Large language model agents increasingly depend on memory to sustain long horizon interaction, but existing frameworks remain limited. Most expose only a few basic primitives such as encode, retrieve, and delete, while higher order operations like merge, promote, demote, split, lock, and expire are missing or inconsistently supported. Moreover, there is no formal and executable specification for memory commands, leaving scope and lifecycle rules implicit and causing unpredictable behavior across systems. We introduce Text2Mem, a unified memory operation language that provides a standardized pathway from natural language to reliable execution. Text2Mem defines a compact yet expressive operation set aligned with encoding, storage, and retrieval. Each instruction is represented as a JSON based schema instance with required fields and semantic invariants, which a parser transforms into typed operation objects with normalized parameters. A validator ensures correctness before execution, while adapters map typed objects either to a SQL prototype backend or to real memory frameworks. Model based services such as embeddings or summarization are integrated when required. All results are returned through a unified execution contract. This design ensures safety, determinism, and portability across heterogeneous backends. We also outline Text2Mem Bench, a planned benchmark that separates schema generation from backend execution to enable systematic evaluation. Together, these components establish the first standardized foundation for memory control in agents.

Paper Structure

This paper contains 49 sections, 3 equations, 3 figures, 2 tables.

Figures (3)

  • Figure 1: Ambiguity and inconsistency in current systems versus Text2Mem’s formalized handling.

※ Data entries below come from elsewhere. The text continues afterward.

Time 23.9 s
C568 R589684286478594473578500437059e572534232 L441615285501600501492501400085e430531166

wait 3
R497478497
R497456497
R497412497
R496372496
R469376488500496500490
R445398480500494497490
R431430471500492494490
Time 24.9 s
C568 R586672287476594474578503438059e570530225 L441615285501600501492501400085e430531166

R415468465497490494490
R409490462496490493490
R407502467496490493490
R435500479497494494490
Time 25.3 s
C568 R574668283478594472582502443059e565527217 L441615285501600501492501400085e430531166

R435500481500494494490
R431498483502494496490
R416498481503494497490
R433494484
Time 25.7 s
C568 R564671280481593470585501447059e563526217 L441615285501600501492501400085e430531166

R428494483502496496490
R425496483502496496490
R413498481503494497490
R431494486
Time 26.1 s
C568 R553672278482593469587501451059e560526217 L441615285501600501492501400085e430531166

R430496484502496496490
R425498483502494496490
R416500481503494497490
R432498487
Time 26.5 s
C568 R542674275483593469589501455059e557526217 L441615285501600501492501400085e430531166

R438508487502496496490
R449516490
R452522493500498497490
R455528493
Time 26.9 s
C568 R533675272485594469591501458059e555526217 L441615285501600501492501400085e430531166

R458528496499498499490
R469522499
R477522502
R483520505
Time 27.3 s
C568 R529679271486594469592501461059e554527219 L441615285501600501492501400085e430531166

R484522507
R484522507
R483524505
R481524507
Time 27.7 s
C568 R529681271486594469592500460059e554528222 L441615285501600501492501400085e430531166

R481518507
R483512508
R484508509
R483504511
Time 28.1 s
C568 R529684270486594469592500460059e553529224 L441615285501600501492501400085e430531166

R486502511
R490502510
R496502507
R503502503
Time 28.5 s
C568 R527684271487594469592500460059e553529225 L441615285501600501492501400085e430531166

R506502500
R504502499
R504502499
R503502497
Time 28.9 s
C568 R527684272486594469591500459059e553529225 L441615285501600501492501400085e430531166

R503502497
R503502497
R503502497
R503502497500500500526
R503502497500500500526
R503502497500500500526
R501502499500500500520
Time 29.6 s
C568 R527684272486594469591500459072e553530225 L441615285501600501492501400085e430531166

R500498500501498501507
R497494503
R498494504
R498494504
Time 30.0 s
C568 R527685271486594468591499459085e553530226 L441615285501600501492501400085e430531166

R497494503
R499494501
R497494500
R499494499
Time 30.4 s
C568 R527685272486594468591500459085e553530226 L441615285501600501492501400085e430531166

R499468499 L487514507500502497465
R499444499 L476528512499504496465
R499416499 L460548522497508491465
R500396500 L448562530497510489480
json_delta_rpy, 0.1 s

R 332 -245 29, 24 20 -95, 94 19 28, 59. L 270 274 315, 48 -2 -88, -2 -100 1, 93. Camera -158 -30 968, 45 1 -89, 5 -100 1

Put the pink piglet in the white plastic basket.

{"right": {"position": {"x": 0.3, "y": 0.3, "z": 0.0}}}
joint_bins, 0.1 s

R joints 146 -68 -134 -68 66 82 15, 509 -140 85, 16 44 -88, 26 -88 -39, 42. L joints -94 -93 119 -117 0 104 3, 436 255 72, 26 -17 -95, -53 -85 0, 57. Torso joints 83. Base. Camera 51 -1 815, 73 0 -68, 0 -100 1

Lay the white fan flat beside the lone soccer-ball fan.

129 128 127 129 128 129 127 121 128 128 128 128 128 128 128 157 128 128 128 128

Left: The natural language instruction "I'd rather not bring up anything about lunch for now" is underspecified. Scope, action, and duration are unclear, leading to inconsistent behaviors across agents (temporary suppression, hard deletion, or ignoring). Right: Text2Mem resolves the ambiguity by instantiating a schema-based Demote operation with explicit arguments. The validator, parser, and adapter guarantee consistent execution across heterogeneous backends.
  • Figure 2: Illustration of the Text2Mem execution pathway. Natural language instructions are normalized into memory operation schema instances, which are validated, parsed into typed operation objects, and finally executed through adapters to real memory frameworks or, alternatively, through a SQL-based prototype backend for controlled verification.
  • Figure 3: Overview of the Text2Mem Benchmark pipeline. The process consists of three generation stages and two evaluation layers. Step 1: Scenarios are converted into realistic natural-language requests. Step 2: The requests are translated into executable memory operation schemas (schema_list) with corresponding prerequisites. Step 3: Expected outcomes are defined for automatic verification after execution. Two evaluation layers assess system performance: Plan-level evaluation measures string-match accuracy and execution success rate of generated schemas; Execution-level evaluation measures expectation match rate and retrieval-based metrics to quantify behavioral correctness after running the schema_list in the Text2Mem system.